Polycythemia is a type of blood cancer which causes the bone marrow to make excessive red blood cells, causing the blood to thicken and slow its flow. See https://www.mayoclinic.org/diseases-conditions/polycythemia-vera/symptoms-causes/syc-20355850.

II. Evidence Before the ALJ

With respect to Shurtz's medical records and the other evidence of record, I adopt Shurtz's recitation of facts set forth in his Statement of Uncontroverted Material Facts, ECF 16, as well as the Commissioner's Additional Material Facts, ECF 17-1, which largely incorporates the facts set forth in Shurtz's Statement. After thoroughly reviewing the entire record, I find that Shurtz's Statement and the Commissioner's Response present a fair and comprehensive summary of Shurtz's relevant testimony before the ALJ and the medical evidence pertinent to his appeal. Specific facts will be discussed in the following Discussion section as needed.

III. Discussion

A. Legal Standard

To be eligible for DBI under the Social Security Act, Shurtz must prove that he is disabled. Pearsall v. Massanari, 274 F.3d 1211, 1217 (8th Cir. 2001); Baker v. Secretary of Health & Human Servs., 955 F.2d 552, 555 (8th Cir. 1992). The Social Security Act defines disability as the inability "to engage in any substantial gainful activity by reason of any medically determinable physical or mental impairment which can be expected to result in death or which has lasted or can be expected to last for a continuous period of not less than twelve months." 42 U.S.C. § 1382c(a)(3)(A). An individual will be declared disabled "only if [his] physical or mental impairment or impairments are of such severity that [he] is not only unable to do [his] previous work but cannot, considering [his] age, education, and work experience, engage in any other kind of substantial gainful work which exists in the national economy." 42 U.S.C. § 1382c(a)(3)(B).

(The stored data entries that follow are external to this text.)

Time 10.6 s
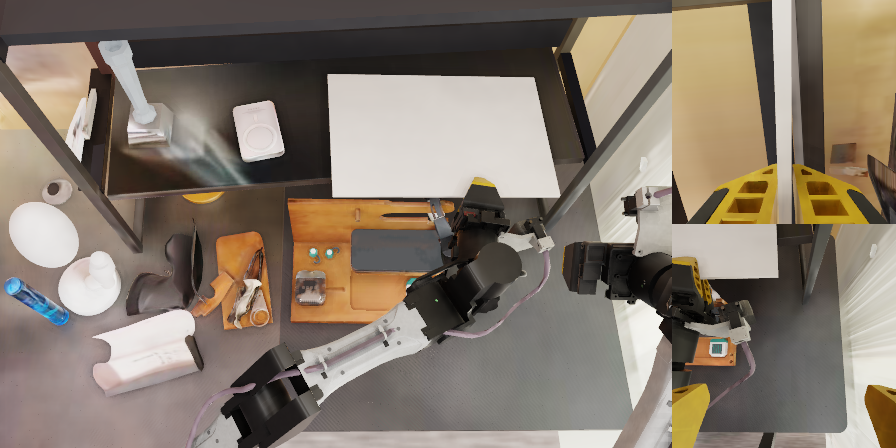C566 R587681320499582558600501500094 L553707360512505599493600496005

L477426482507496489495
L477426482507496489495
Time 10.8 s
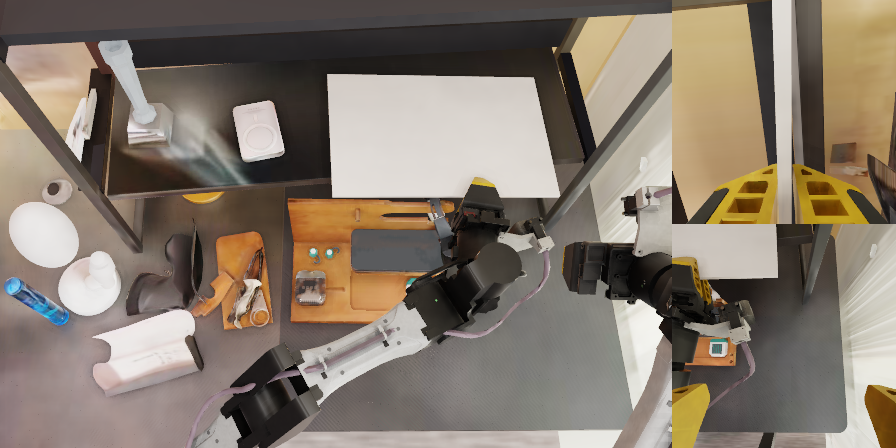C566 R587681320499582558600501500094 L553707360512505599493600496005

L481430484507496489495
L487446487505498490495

The Commissioner engages in a five-step evaluation process to determine whether a claimant is disabled. See 20 C.F.R. § 416.920; Bowen v. Yuckert, 482 U.S. 137, 140-42 (1987). At Step One, the ALJ determines whether the claimant is currently engaged in substantial gainful activity. At Step Two, the ALJ considers whether the claimant has a "severe" impairment or combination of impairments. At Step Three, the ALJ determines whether the severe impairment(s) meets or medically equals the severity of a listed impairment; if so, the claimant is determined to be disabled, and if not, the ALJ's analysis proceeds to Step Four.

At Step Four of the process, the ALJ must assess the claimant's residual functional capacity (RFC) - that is, the most the claimant is able to do despite his physical and mental limitations, Martise v. Astrue, 641 F.3d 909, 923 (8th Cir. 2011) - and determine whether the claimant is able to perform any past relevant work. Goff v. Barnhart, 421 F.3d 785, 790 (8th Cir. 2005) (RFC assessment occurs at fourth step of process).

The claimant bears the burden through Step Four of the analysis. If he meets this burden and shows that he is unable to perform his past relevant work, the burden shifts to the Commissioner at Step Five to produce evidence demonstrating that the claimant has the RFC to perform other jobs in the national economy that exist in significant numbers and are consistent with his impairments and vocational factors such as age, education, and work experience. Phillips v. Astrue, 671 F.3d 699, 702 (8th Cir. 2012).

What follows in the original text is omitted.